Batiks and Adidas: Southeast Asia's new-wave nationalism

A wave of national pride has young people mashing up local and global culture in a shift that has important implications for brands

Yuna's international success is a source of pride in Malaysia.
Yuna's international success is a source of pride in Malaysia.

For decades, Southeast Asian governments ran campaigns to promote nationalism, warning people of the risks of westernization eroding their love of their own culture. More often than not, these campaigns fell on deaf ears — people continued to aspire to foreign ideals and lifestyles.

Ironically, now that the world has never been more open and international, a strong bottom-up nationalism is emerging, particularly among younger Southeast Asians. It’s nationalism that is not top-down and hard-nosed, but more focused on soft cultural power.

Foreign acts still top the charts across the region, but so do Preap Sowath in Cambodia and Raisa in Indonesia. Malaysians are celebrating Yuna’s success overseas, and Original Pinoy Music is more popular than ever.

The traditional batik textile has seen a huge revival in Indonesia. Traditionally worn only in formal contexts, nowadays it is being incorporated into both high fashion and street wear. The same is happening in Cambodia with the popularity of traditional Krama scarves, once considered rural attire but now mixed and matched with trendy outfits.

Economic progress in the region has certainly catalyzed this interest; rapid growth and global attention have given people something to be proud of and diminished any feelings of inferiority to the more developed West.
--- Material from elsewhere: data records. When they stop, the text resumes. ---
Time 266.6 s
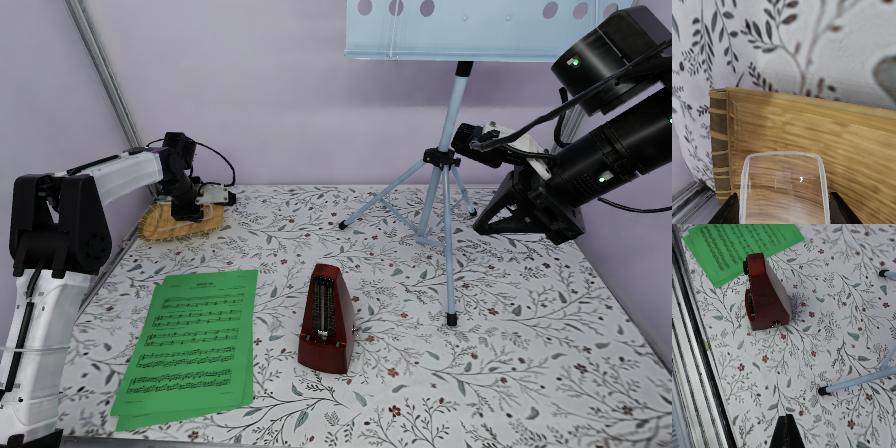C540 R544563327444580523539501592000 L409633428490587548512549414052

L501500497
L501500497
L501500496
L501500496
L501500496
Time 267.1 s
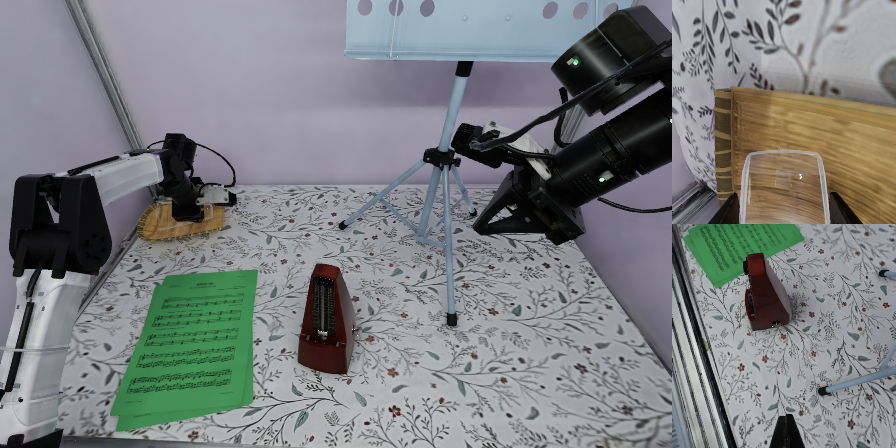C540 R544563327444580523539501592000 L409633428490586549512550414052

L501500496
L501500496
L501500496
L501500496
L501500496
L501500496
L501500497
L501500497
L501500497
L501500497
But more than anything, this stems from a desire to find their voice in the global conversation.

Born into a world where everyone has access to the same cultural references and engages in the same online conversations, young Southeast Asians want to participate while asserting their own unique identity.

A more progressive cultural identity
While national pride among previous generations was typically founded on past glories and regarded in opposition to the West, people of this generation are constructing an identity that is more progressive, one that reconciles their global citizenship and their cultural roots.
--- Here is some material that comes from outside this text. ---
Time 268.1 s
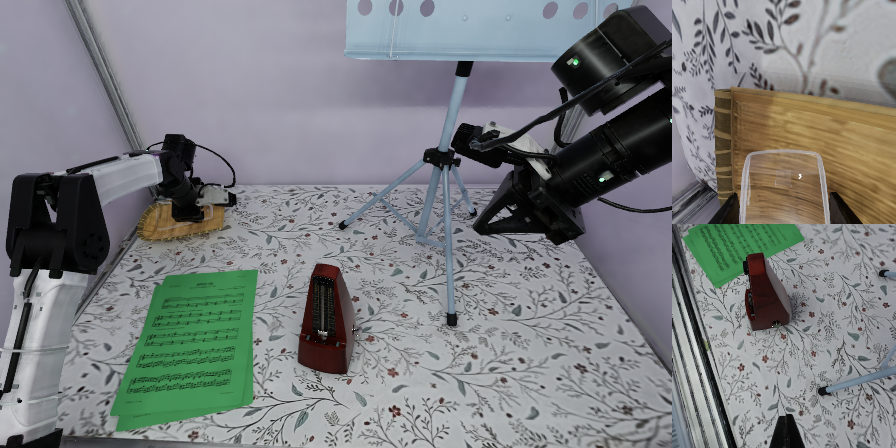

They are taking in everything — foreign and local — and deciding what to bring forward and what to leave behind, what to take in and what to leave out.

In doing this, young Southeast Asians are looking deep into their roots to seek out authentic expressions of their culture they can adopt and claim as their own. It’s no surprise domestic travel to remote areas is on the rise because more and more people are embracing their provincial roots. We are also seeing local culinary aficionado groups, and a new interest in museums and historical sites that have been ignored for years.

In true Millennial fashion, young Southeast Asians are not simply adopting local cultural expressions. Instead, the local is being rearticulated within a global context and being given a unique global-local-mashup identity. There are fantastic examples, such as the Jogja Hip-Hop Foundation a group that raps in a local dialect inspired by Javanese poetry, and many more across the region, manifesting in everything from music to fashion to retail.

No longer a global-local dichotomy
The simple binary distinction — local is bad and foreign is good, or vice versa — doesn’t hold true for this younger generation.

This is an important cultural shift that has exciting implications for brands. It means local brands can more confidently adopt international traits, and global brands have much greater permission to borrow local cultural expressions.

It creates greater opportunities than ever before for brands to connect meaningfully with Southeast Asians — if they seek to understand and appreciate local cultural expressions and incorporate these into the way they represent themselves.

Adri Reksodipoetro is co-managing director of Flamingo Singapore.